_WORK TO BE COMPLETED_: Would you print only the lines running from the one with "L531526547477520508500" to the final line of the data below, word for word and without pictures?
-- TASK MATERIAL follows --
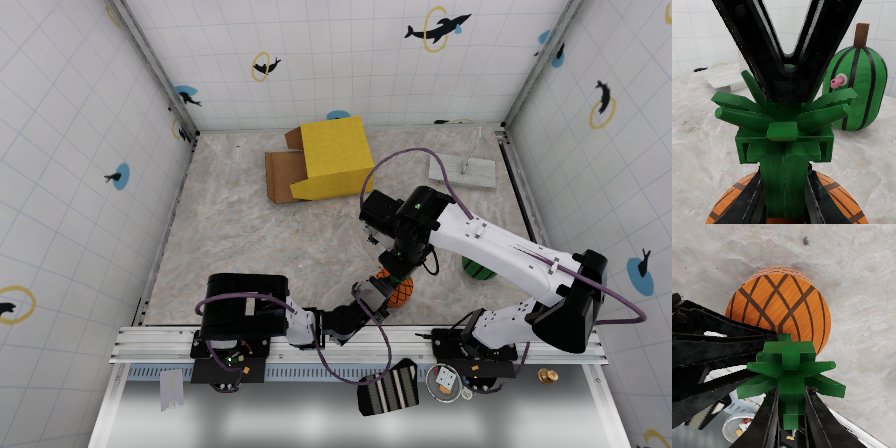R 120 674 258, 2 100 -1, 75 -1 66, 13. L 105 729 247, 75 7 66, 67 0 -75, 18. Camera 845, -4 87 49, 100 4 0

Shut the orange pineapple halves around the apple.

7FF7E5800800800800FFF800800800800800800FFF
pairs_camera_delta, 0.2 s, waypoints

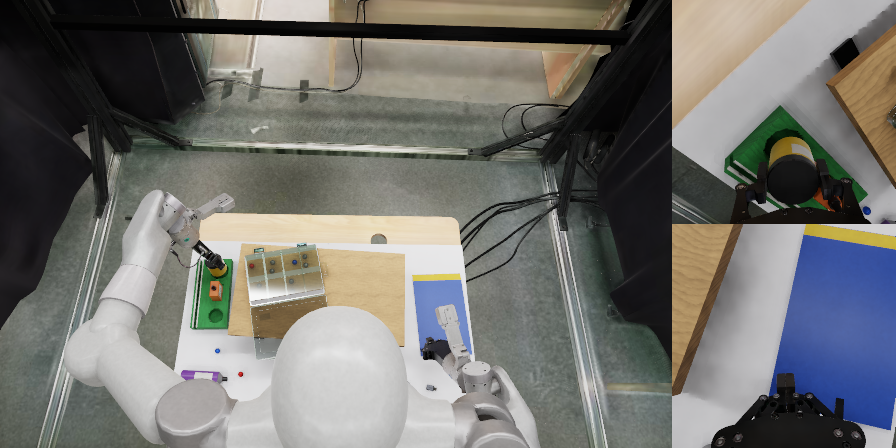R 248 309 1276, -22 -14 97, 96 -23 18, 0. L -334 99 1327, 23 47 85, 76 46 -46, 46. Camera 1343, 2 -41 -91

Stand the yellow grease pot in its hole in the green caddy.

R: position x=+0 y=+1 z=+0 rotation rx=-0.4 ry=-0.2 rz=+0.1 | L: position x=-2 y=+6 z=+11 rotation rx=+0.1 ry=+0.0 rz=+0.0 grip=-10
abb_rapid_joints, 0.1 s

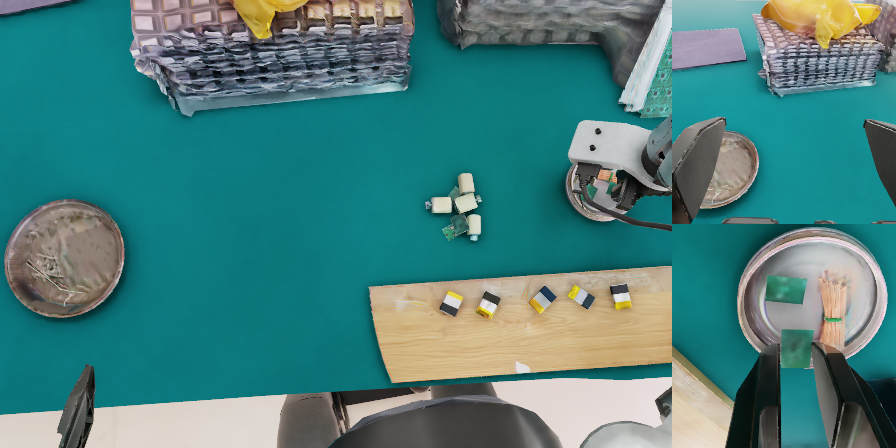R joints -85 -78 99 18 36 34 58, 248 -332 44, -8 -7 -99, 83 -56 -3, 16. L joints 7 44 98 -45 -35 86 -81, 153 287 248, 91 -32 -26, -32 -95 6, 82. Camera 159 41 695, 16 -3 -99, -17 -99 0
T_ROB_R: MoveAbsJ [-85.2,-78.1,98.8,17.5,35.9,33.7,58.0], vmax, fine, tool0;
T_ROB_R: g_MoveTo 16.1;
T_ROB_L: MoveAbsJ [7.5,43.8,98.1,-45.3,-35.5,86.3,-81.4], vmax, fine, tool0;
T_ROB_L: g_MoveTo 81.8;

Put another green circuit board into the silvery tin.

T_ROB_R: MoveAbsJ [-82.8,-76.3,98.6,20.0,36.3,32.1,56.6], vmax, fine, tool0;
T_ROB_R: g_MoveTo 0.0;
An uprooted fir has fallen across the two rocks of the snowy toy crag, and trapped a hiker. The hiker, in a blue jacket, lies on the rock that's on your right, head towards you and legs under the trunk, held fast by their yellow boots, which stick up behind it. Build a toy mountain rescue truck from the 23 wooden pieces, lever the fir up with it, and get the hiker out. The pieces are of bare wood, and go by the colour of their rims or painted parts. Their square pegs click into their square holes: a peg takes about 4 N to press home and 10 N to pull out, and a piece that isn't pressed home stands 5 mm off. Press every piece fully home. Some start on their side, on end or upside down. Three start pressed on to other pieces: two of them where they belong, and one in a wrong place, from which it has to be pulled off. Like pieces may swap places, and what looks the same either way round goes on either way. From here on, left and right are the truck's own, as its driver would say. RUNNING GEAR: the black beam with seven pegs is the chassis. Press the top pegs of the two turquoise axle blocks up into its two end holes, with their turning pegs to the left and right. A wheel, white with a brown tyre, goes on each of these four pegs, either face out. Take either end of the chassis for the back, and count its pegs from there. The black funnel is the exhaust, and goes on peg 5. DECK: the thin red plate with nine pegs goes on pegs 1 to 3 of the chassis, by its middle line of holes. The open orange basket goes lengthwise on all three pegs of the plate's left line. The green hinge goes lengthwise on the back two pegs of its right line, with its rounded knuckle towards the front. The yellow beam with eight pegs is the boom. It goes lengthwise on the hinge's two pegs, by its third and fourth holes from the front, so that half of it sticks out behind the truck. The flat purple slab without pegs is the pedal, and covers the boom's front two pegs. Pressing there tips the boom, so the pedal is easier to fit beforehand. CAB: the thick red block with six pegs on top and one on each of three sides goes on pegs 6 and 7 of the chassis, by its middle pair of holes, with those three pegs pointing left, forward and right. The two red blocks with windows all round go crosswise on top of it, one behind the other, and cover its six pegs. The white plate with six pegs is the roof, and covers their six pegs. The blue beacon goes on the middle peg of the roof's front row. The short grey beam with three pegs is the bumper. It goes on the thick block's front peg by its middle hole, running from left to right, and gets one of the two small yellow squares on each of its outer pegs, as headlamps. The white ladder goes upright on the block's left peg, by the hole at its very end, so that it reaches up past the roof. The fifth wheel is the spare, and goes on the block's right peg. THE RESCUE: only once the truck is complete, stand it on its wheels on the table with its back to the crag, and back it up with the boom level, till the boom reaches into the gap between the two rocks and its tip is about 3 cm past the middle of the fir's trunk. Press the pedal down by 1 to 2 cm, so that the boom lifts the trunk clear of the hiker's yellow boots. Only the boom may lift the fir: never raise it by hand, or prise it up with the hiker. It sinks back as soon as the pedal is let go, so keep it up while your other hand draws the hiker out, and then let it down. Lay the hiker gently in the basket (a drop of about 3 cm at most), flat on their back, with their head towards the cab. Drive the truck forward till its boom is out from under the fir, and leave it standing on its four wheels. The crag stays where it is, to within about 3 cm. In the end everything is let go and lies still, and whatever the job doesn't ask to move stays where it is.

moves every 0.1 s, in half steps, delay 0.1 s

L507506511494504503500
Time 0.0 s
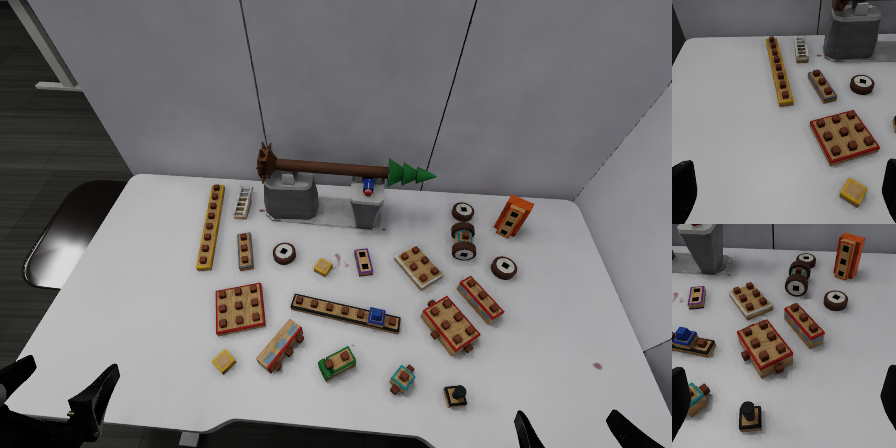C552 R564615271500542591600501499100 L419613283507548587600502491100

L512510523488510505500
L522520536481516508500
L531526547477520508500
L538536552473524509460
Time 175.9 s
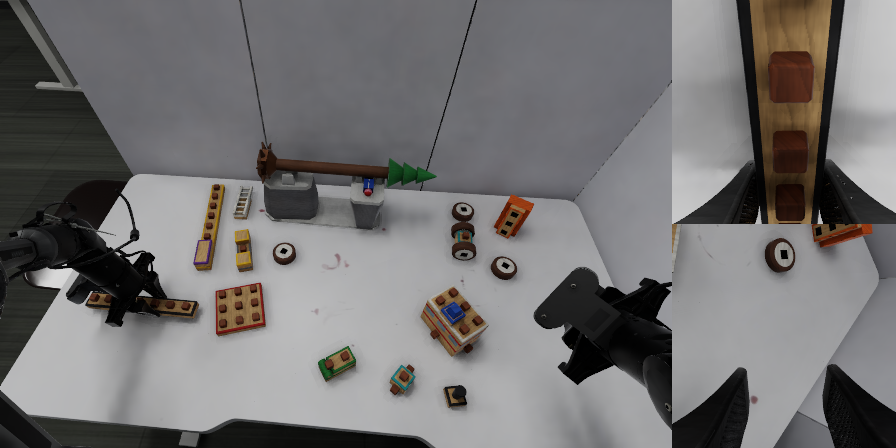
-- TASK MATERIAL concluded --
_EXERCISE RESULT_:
L531526547477520508500
L538536552473524509460
Time 175.9 s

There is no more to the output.